Alright, let’s get to the good stuff. Here’s Jason.
This conversation has been lightly edited for length and clarity.
You advocated regularly for pragmatic cannabis legalization during the last legislative session. Why did the issue become important to you?
Everyone wants a cut of the budget for the state. Everyone wants a piece of the pie. In order to support everything we need to support, we have to increase revenue.
This was an easy call. Let’s get realistic: there’s a lot of cannabis users out there already. Why don't we undermine the black market, the illicit trade, a little bit? Legalize it, regulate it, make it a safer environment for everybody and bring in some revenue money to support some of the things we’re trying to do as a state.

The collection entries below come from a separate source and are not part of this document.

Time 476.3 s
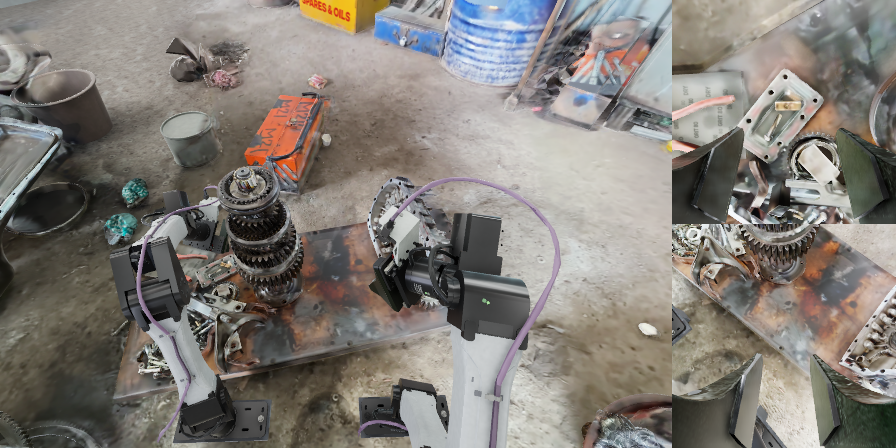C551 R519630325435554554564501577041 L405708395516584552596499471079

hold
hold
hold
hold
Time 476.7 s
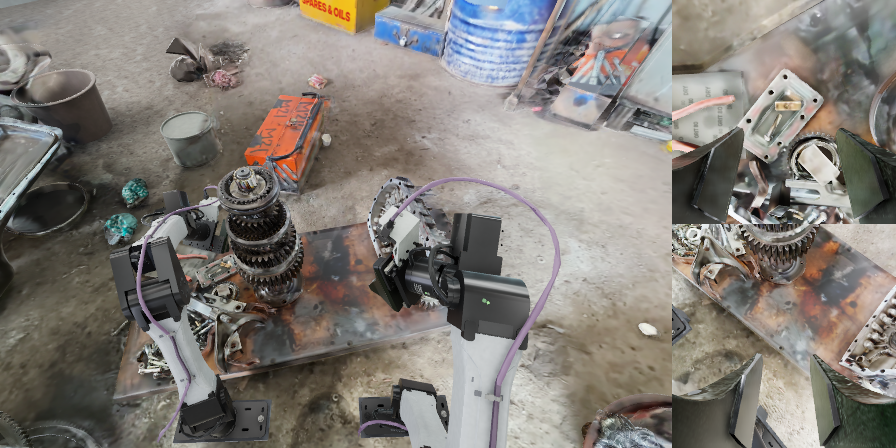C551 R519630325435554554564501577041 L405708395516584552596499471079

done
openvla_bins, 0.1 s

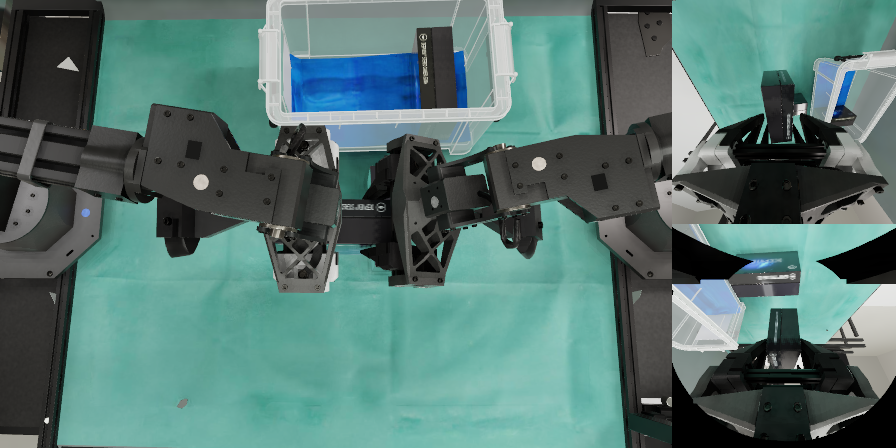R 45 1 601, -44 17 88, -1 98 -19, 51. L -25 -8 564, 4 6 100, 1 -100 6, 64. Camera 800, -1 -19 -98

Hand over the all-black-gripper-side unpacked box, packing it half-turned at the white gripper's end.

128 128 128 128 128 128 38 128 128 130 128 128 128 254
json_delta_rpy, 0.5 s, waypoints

I don't think we’re gaining any more users. That’s always an argument that people have [against legalization].
You’re running for Vice President of the Northern Cheyenne tribe. In that role, how would you facilitate the tribe’s opportunities to profit from the cannabis industry?

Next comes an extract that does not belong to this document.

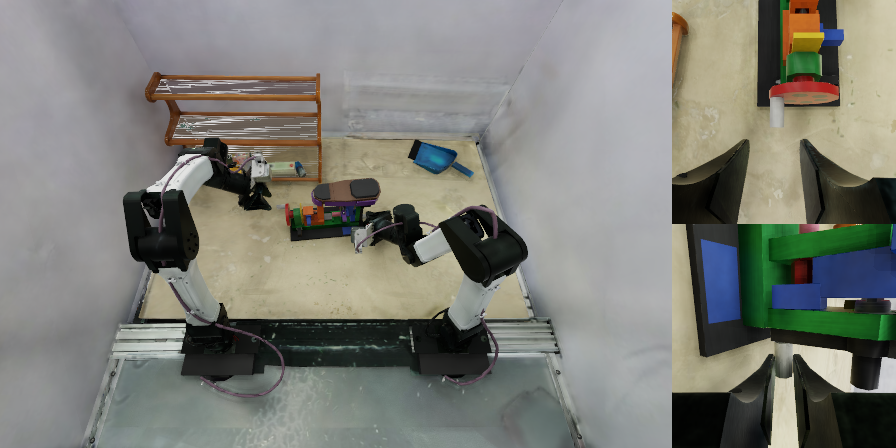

We have an economic development committee right now that’s beginning to work on [cannabis-related ventures]. One of the challenges they’ve had is trying to stay in the loop and know what’s going on. I can help there. My primary place in the whole thing is keeping everybody updated and trying to push that committee to keep moving forward so we can actually get something put together.
What other issues, aside from cannabis, would you hope to tackle as VP?
We’re trying to put together law enforcement right now that has been long lacking due to a lot of incompetencies in the [Bureau of Indian Affairs] system. Right now the tribe is trying to put together and fund its own private investigators. Law enforcement is the primary issue. We need to update our law and order code so it jives with the state to a larger degree.
We also have extraordinarily high jobless rates. We’re looking at 60-plus percent, I would imagine. Anywhere else in the country, oh my god, everyone would be up in arms. There’s geographical segregation, and a lack of opportunity, here.
How can you change those numbers and generate more jobs?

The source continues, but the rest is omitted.